Swimmers looking for an edge in the water should look to the road or even the trail. It doesn't matter, as long as they're running.
"Really there's nothing better than running to improve your endurance in the water," says Laurie Jackson, an American Council on Exercise certified personal trainer based in Tucson, Arizona. "Running helps with your stamina and gets your heart rate up."
More: 12-Week Swim Workout Plan for Sprint Triathlons
Unlike other cardio routines like step aerobics, the cadence in running is constant. Plainly put, it's easier to sustain your heart rate.
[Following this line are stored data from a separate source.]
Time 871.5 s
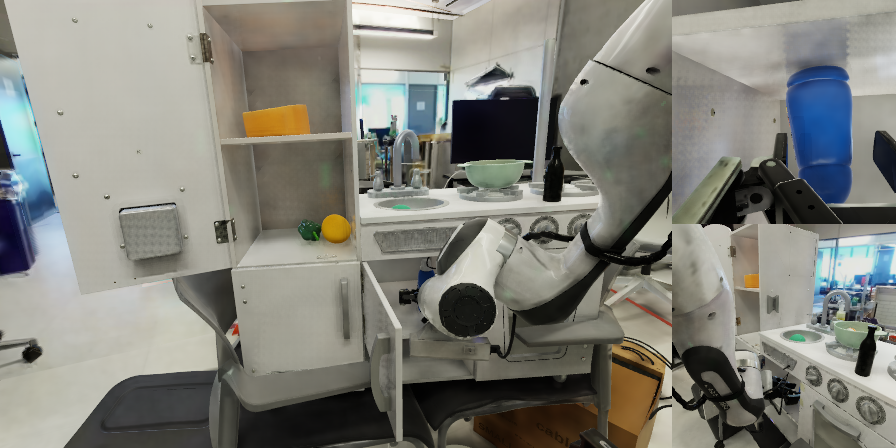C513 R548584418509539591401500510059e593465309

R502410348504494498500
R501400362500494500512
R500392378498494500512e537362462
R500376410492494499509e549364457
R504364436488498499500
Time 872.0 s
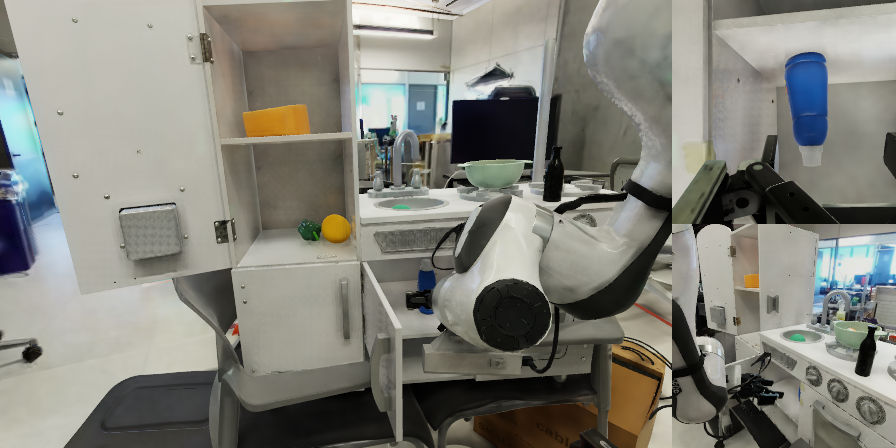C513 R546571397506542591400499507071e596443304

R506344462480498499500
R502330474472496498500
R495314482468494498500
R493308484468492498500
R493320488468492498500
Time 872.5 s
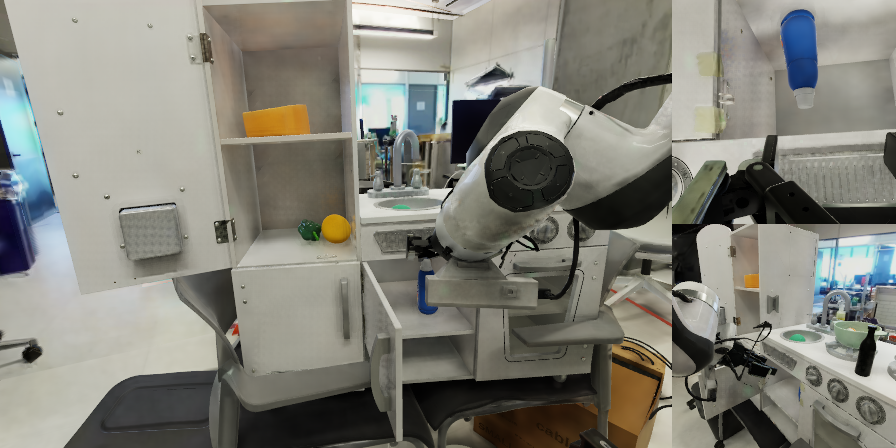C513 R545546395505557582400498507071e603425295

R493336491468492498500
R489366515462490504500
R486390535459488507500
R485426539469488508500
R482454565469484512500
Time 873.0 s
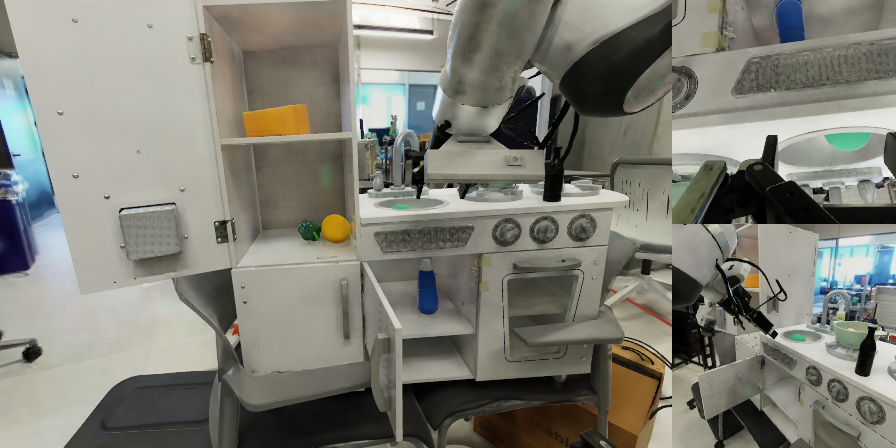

Plus, it's simple to do, there's no hand-eye coordination involved and you don't need a lot of gear, says Jackson, who also is a certified running coach through the Road Runners Club of America.
"It's one of the purest and simplest forms of exercise that works your whole body, adds power and stamina."
Jackson suggests competitive swimmers add a 30-minute run—that's including a five-minute warm-up and cool down—up to three times a week to their normal workout routine. Aim to run 75 percent to 85 percent of your max heart rate.
More: 9 Good Reasons Why You Should Get in the Pool
Swimmers should also work their abdominal muscles in a short workout several times a week, Jackson suggests.
"Any kind of ab workout will help your swim," she says. "While you're swimming you want to engage those muscles, and not let the belly stick out. If you do, your legs are forced to work a lot harder."